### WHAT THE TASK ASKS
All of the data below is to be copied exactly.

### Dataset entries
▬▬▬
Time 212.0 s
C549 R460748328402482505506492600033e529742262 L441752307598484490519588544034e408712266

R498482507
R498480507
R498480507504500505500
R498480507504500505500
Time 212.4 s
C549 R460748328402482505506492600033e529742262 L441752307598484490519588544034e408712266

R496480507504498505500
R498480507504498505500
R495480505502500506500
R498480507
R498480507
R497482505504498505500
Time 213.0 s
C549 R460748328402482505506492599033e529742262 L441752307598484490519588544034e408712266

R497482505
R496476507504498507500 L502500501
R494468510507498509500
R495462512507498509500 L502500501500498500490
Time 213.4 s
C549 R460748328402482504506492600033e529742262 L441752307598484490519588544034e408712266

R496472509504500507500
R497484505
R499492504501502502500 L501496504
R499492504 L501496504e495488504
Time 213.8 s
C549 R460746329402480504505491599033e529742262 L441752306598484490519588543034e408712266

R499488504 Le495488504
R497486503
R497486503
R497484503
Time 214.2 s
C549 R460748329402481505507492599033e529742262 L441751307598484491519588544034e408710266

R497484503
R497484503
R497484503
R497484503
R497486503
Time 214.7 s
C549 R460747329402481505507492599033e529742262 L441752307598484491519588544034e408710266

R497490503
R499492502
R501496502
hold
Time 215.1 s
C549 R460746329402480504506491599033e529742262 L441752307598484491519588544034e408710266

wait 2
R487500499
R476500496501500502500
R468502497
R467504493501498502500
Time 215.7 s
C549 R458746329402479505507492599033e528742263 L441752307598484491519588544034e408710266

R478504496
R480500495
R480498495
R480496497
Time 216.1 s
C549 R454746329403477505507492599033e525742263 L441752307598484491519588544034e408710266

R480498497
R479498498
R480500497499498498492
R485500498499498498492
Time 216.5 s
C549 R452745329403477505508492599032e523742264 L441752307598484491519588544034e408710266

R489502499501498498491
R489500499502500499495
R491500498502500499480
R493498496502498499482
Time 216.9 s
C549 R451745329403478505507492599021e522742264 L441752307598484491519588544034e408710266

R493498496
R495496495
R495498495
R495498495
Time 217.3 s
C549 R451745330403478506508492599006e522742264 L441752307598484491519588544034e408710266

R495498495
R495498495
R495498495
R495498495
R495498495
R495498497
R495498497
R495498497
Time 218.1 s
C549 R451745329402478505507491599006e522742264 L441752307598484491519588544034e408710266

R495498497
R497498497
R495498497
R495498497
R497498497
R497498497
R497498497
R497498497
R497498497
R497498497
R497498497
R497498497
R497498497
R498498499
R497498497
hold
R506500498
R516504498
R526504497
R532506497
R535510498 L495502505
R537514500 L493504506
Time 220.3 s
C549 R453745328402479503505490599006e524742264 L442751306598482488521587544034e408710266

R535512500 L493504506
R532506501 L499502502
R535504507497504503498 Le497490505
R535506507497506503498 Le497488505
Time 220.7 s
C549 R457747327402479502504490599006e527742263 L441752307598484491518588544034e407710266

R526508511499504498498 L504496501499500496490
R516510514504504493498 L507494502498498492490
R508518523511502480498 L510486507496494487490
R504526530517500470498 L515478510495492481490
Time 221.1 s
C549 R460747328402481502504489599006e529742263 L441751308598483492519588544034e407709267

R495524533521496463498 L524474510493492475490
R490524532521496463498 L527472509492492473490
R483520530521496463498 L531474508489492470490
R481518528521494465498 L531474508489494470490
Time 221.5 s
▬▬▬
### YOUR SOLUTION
Time 212.0 s
C549 R460748328402482505506492600033e529742262 L441752307598484490519588544034e408712266

R498482507
R498480507
R498480507504500505500
R498480507504500505500
Time 212.4 s
C549 R460748328402482505506492600033e529742262 L441752307598484490519588544034e408712266

R496480507504498505500
R498480507504498505500
R495480505502500506500
R498480507
R498480507
R497482505504498505500
Time 213.0 s
C549 R460748328402482505506492599033e529742262 L441752307598484490519588544034e408712266

R497482505
R496476507504498507500 L502500501
R494468510507498509500
R495462512507498509500 L502500501500498500490
Time 213.4 s
C549 R460748328402482504506492600033e529742262 L441752307598484490519588544034e408712266

R496472509504500507500
R497484505
R499492504501502502500 L501496504
R499492504 L501496504e495488504
Time 213.8 s
C549 R460746329402480504505491599033e529742262 L441752306598484490519588543034e408712266

R499488504 Le495488504
R497486503
R497486503
R497484503
Time 214.2 s
C549 R460748329402481505507492599033e529742262 L441751307598484491519588544034e408710266

R497484503
R497484503
R497484503
R497484503
R497486503
Time 214.7 s
C549 R460747329402481505507492599033e529742262 L441752307598484491519588544034e408710266

R497490503
R499492502
R501496502
hold
Time 215.1 s
C549 R460746329402480504506491599033e529742262 L441752307598484491519588544034e408710266

wait 2
R487500499
R476500496501500502500
R468502497
R467504493501498502500
Time 215.7 s
C549 R458746329402479505507492599033e528742263 L441752307598484491519588544034e408710266

R478504496
R480500495
R480498495
R480496497
Time 216.1 s
C549 R454746329403477505507492599033e525742263 L441752307598484491519588544034e408710266

R480498497
R479498498
R480500497499498498492
R485500498499498498492
Time 216.5 s
C549 R452745329403477505508492599032e523742264 L441752307598484491519588544034e408710266

R489502499501498498491
R489500499502500499495
R491500498502500499480
R493498496502498499482
Time 216.9 s
C549 R451745329403478505507492599021e522742264 L441752307598484491519588544034e408710266

R493498496
R495496495
R495498495
R495498495
Time 217.3 s
C549 R451745330403478506508492599006e522742264 L441752307598484491519588544034e408710266

R495498495
R495498495
R495498495
R495498495
R495498495
R495498497
R495498497
R495498497
Time 218.1 s
C549 R451745329402478505507491599006e522742264 L441752307598484491519588544034e408710266

R495498497
R497498497
R495498497
R495498497
R497498497
R497498497
R497498497
R497498497
R497498497
R497498497
R497498497
R497498497
R497498497
R498498499
R497498497
hold
R506500498
R516504498
R526504497
R532506497
R535510498 L495502505
R537514500 L493504506
Time 220.3 s
C549 R453745328402479503505490599006e524742264 L442751306598482488521587544034e408710266

R535512500 L493504506
R532506501 L499502502
R535504507497504503498 Le497490505
R535506507497506503498 Le497488505
Time 220.7 s
C549 R457747327402479502504490599006e527742263 L441752307598484491518588544034e407710266

R526508511499504498498 L504496501499500496490
R516510514504504493498 L507494502498498492490
R508518523511502480498 L510486507496494487490
R504526530517500470498 L515478510495492481490
Time 221.1 s
C549 R460747328402481502504489599006e529742263 L441751308598483492519588544034e407709267

R495524533521496463498 L524474510493492475490
R490524532521496463498 L527472509492492473490
R483520530521496463498 L531474508489492470490
R481518528521494465498 L531474508489494470490
Time 221.5 s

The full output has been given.